Search code examples
pythonpandasdataframenumpymissing-data

Parsing through a pandas Dataframe and applying rules based on different conditions


I have a made up dataframe to replicate the real problem I am trying to work through in python in reconciling account rates held on mainframe system to what they should be set to from rates tables.

I have 3 tables but they have been merged into one dataframe for this example.

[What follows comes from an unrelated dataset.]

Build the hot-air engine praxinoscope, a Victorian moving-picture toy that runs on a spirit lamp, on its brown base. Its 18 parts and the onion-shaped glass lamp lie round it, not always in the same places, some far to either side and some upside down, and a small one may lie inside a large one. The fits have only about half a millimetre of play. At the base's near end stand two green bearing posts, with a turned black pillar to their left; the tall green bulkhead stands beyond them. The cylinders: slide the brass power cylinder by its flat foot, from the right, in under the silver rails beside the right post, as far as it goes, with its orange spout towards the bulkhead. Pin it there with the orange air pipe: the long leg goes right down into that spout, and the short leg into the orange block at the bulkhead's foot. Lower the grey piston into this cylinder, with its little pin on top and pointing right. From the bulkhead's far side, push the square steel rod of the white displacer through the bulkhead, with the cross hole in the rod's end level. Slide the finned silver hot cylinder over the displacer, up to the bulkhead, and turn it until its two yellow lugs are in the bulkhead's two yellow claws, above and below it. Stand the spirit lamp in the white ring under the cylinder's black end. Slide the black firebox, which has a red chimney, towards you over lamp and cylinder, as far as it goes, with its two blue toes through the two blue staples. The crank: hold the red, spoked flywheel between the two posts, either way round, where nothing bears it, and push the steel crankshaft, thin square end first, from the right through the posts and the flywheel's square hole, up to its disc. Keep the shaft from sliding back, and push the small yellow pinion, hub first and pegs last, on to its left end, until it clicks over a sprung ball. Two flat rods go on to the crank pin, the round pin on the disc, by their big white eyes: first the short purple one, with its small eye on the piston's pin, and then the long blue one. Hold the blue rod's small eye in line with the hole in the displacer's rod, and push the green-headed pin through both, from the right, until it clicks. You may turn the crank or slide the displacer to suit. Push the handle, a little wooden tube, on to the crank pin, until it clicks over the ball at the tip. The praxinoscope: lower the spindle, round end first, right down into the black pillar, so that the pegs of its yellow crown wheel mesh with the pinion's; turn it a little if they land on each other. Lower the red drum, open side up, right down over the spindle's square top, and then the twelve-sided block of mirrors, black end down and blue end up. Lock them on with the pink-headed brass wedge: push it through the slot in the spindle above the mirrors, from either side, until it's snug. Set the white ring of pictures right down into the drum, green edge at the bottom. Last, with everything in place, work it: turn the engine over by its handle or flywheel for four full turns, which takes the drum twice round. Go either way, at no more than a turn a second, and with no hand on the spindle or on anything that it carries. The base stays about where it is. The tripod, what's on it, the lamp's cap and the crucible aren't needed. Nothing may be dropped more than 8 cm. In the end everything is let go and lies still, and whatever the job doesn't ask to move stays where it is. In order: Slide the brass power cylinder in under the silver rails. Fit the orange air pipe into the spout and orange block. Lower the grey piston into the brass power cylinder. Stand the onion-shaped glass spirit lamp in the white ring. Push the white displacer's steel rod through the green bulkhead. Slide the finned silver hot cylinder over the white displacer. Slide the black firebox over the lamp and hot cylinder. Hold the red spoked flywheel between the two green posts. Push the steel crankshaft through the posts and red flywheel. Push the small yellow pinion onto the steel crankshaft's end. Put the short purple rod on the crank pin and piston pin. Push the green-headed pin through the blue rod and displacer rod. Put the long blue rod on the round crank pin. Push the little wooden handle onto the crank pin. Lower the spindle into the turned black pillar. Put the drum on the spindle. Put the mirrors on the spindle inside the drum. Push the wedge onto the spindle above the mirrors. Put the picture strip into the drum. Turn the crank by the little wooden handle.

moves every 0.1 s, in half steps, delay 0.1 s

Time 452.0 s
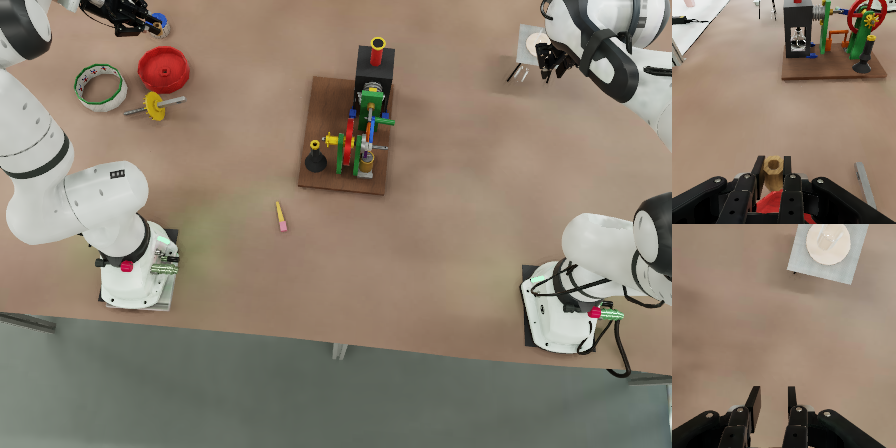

  1. Account Information with Interest Rate Conditions (first 5 columns of df). These rates are the actual rates applied to the accounts and need to be matched off to ensure they were set up correctly
  2. Non Std Rates - Certain accounts will apply these non-std rates once certain conditions are met
  3. Std Rates- Same as above these will apply once certain conditions are met
import pandas as pd
import numpy as np
df = pd.DataFrame([[1234567890,3.5,'GG','N','N','Y',np.NaN,np.NaN,'N','N',3.5,'GG'],
                    [7854567890,np.NaN,'GG','N','N','N',np.NaN,'GG','N','N',3.5,'GG'],
                    [9876542190,3.5,'FF','N','N','Y',np.NaN,np.NaN,'N','Y',3.5,'FI'],
                    [9632587415,3.5,'GG','N','N','N',3,'GG','N','N',3.5,'GG']],
columns = ['Account','Account_Spread','Account_Swing','indict_1','indict_2','Negotiated_Rate',
           'Non_std_Spread','Non_std_Code','Non_std_indict_1','Non_std_indict_2','Std_Spread','Std_Swing'])
df

Conditions:

  • Account Data (Account Spread and Account Swing) should only be matched against the non-std rates if columns "Non_std_Spread" or "Non_std_Code" or both are populated and the "Negogiated_Rate" column is set to N.
  • Account Data (Spread and Swing) should only be matched against the std rates if columns "Non_std_Spread" or "Non_std_Code" are both null and the "Negogiated_Rate" column is set to N or Y.
  • for those accounts where the above indicator is set to Y, the indicator in the non-std data "Non_std_indict_1"and "Non_std_indict_2" need to be compared to "indict_1" and "indict_2" respectively and report matches and mismatches.

The Desired Outcome:

  • A new column added to dataframe identifying if a match or mismatch was detected comparing the account spread and code to either its equivalent in the non-std rates or std rates. Something like "MatchOnNSR" or "MismatchOnSR".
  • Another column or columns comparing if a mismatch occurred between the indicator columns when the Negogiated_Rate was flagged as Y

Sample Output with expected results:

df=pd.DataFrame([[1234567890,3.5,'GG','N','N','Y',np.NaN,np.NaN,'N','N',3.5,'GG','MatchOnSR',True,True],
                    [7854567890,np.NaN,'GG','N','N','N',np.NaN,'GG','N','N',3.5,'GG','MatchOnNSR',np.NaN,np.NaN],
                    [9876542190,3.5,'FF','N','N','Y',np.NaN,np.NaN,'N','Y',3.5,'FI','MismatchOnSR',True,False],
                    [9632587415,3.5,'GG','N','N','N',3,'GG','N','N',3.5,'GG','MismatchOnSNR',np.NaN,np.NaN]],
columns = ['Account','Account_Spread','Account_Swing','indict_1','indict_2','Negotiated_Rate',
           'Non_std_Spread','Non_std_Code','Non_std_indict_1','Non_std_indict_2','Std_Spread','Std_Swing','Is_Match','Match_indict_1','Match_indict_2'])
df

At present I don't have anything to share to work this problem out. I'm struggling to know what the best approach would be to get even started. Any help is much appreciated.


Solution

  • This answer is a response to some version related issues raised in my other one

    You could try using masks thereby 'cond_...', something like:

    cond_nan = df['Non_std_Spread'].isna() & df['Non_std_Code'].isna()
    
    df.loc[cond_nan,'match_indict_1'] = df.loc[cond_nan,'indict_1'] == df.loc[cond_nan,'Non_std_indict_1']
    df.loc[cond_nan,'match_indict_2'] = df.loc[cond_nan,'indict_2'] == df.loc[cond_nan,'Non_std_indict_2']
    df.loc[cond_nan,'Is_Match'] = np.where(
        (df.loc[cond_nan,'Account_Spread'] == df.loc[cond_nan,'Std_Spread']) & (df.loc[cond_nan,'Account_Swing'] == df.loc[cond_nan,'Std_Swing']),
        "MatchOnSR", "MismatchOnNSR",
    )
    
    
    cond_no_nan = ~df['Non_std_Spread'].isna() & ~df['Non_std_Code'].isna() & (df['Negotiated_Rate'] == 'N')
    
    df.loc[cond_no_nan,'Is_Match'] = np.where(
        (df.loc[cond_no_nan,'Account_Spread'] == df.loc[cond_no_nan,'Non_std_Spread']) & (df.loc[cond_no_nan,'Account_Swing'] == df.loc[cond_no_nan,'Non_std_Code']),
        "MatchOnSR", "MismatchOnNSR",
    )